A common technique for performing data mining is \emph{clustering}.
Clustering entails identifying groups of related data points from a
large data set. For clustering purposes, the data set is often treated
as a set of points in a metric space, with a distance function
$d(p,q)$ reflecting the dissimilarity between two points. For data
consisting of numeric values, it is often reasonable to express the
data set as points in a Euclidean space and use the Euclidean distance
metric to measure dissimilarity, though in some cases a different
distance function may be preferable.

There is no single algorithm that is best for clustering. For a given
data set, it is not clear what the optimal clustering assignment
should look like, let alone how to determine it efficiently. Hence,
there are a plethora of different clustering algorithms that give
different results and have different runtime characteristics. The
choice of which algorithm to use depends heavily on the nature of the
data set in question.


\subsection{Desirable Characteristics}
\label{sec:overview:desirable-characteristics}

Before we begin to consider the various classes of clustering
algorithms currently available, it is necessary to establish some of
the criteria for evaluating clustering algorithms. The following are
some of the characteristics that an ideal clustering algorithm would
have; clustering algorithms typically trade off some of these
capabilities in order to make others possible.

\begin{itemize}
\item \textbf{Scalability} \hspace{1em}
  The data sets used in clustering algorithms are generally very
  large, so an algorithm should deal well with them. Often this is
  accomplished by using the technique of \emph{sampling}: selecting a
  representative (usually random) subset of the data points and
  applying the algorithm to this subset rather than the full set.

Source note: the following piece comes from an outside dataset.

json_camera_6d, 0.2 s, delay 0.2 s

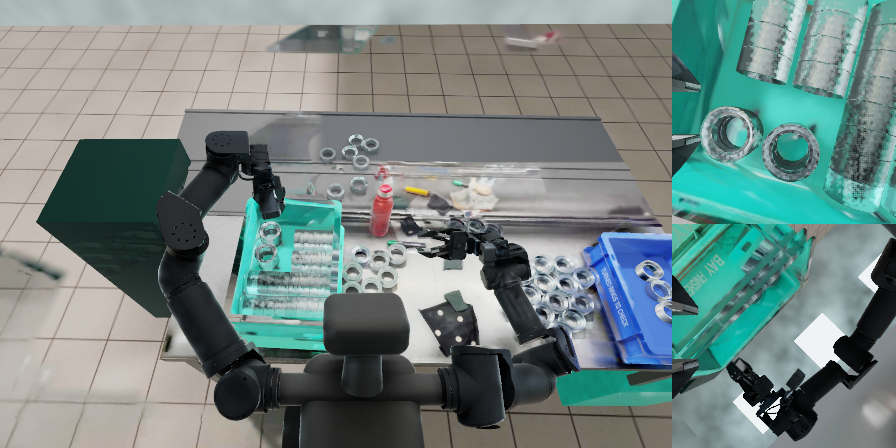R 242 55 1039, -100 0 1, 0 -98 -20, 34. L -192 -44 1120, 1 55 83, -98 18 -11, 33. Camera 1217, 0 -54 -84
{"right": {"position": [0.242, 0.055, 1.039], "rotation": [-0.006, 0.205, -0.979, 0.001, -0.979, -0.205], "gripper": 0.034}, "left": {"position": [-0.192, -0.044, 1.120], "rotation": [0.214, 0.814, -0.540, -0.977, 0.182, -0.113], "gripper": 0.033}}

\item \textbf{Robustness to outliers} \hspace{1em}
  The data sets are often noisy, containing outliers that do not fall
  into any clusters. A clustering should not be affected significantly
  by these outliers. The algorithm should also be able to handle
  a small number of outliers that lie between two well-defined
  clusters, connecting them with a ``bridge'' of points, without
  merging the two clusters.

\item \textbf{Ability to discover unusually-shaped clusters}
  \hspace{1em}
  Many algorithms assume that clusters will be spherical, consisting
  of all points whose distance from the cluster center is less than
  some value. Many data sets, however, have clusters that are
  non-spherical: they may be elongated, asymmetrical, or of some other
  unusual shape. Ideally, an algorithm should be able to discover
  these.
  
\item \textbf{Minimal input parameters} \hspace{1em}
  An algorithm should be able to function as independently as
  possible, requiring little or no parameters from the user. For
  example, many algorithms take as a parameter $k$, the number of
  clusters to be identified. This must be chosen with care, because
  identifying too few clusters will fail to capture the useful
  information in the data set, while identifying too many clusters
  will lead to overfitting. Some algorithms, particularly
  density-based and grid-based ones
  (Sections~\ref{sec:density-based}~and~\ref{sec:grid}), require
  further parameters.
  
\item \textbf{Flexibility towards non-numerical data} \hspace{1em}
  Some data sets have \emph{Boolean} or \emph{categorical} data
  instead of numerical data, where the values are limited to a small
  set of possible options (two, in the case of Boolean data). Note
  that the use of an appropriately-chosen distance function allows
  these to be treated in largely the same way as numerical
  data. However, as we will see in
  Section~\ref{sec:hierarchical:rock}, categorical data sets have
  other characteristics that make many algorithms not explicitly
  designed for them perform poorly.
\end{itemize}


\subsection{Outline}
\label{sec:overview:outline}

Having established the nature of the clustering problem and the types
of characteristics we would like to see in an ideal algorithm, we will
now proceed to take a tour of the design space for clustering
algorithms. Though there are certainly far too many clustering
algorithms to consider them all here, we describe four of the most
important classes of clustering algorithms, and examine two or three
representative algorithms for each one. In particular, we focus not
only on how each algorithm works, but on the tradeoffs it makes, and
which types of data sets it is well-suited for.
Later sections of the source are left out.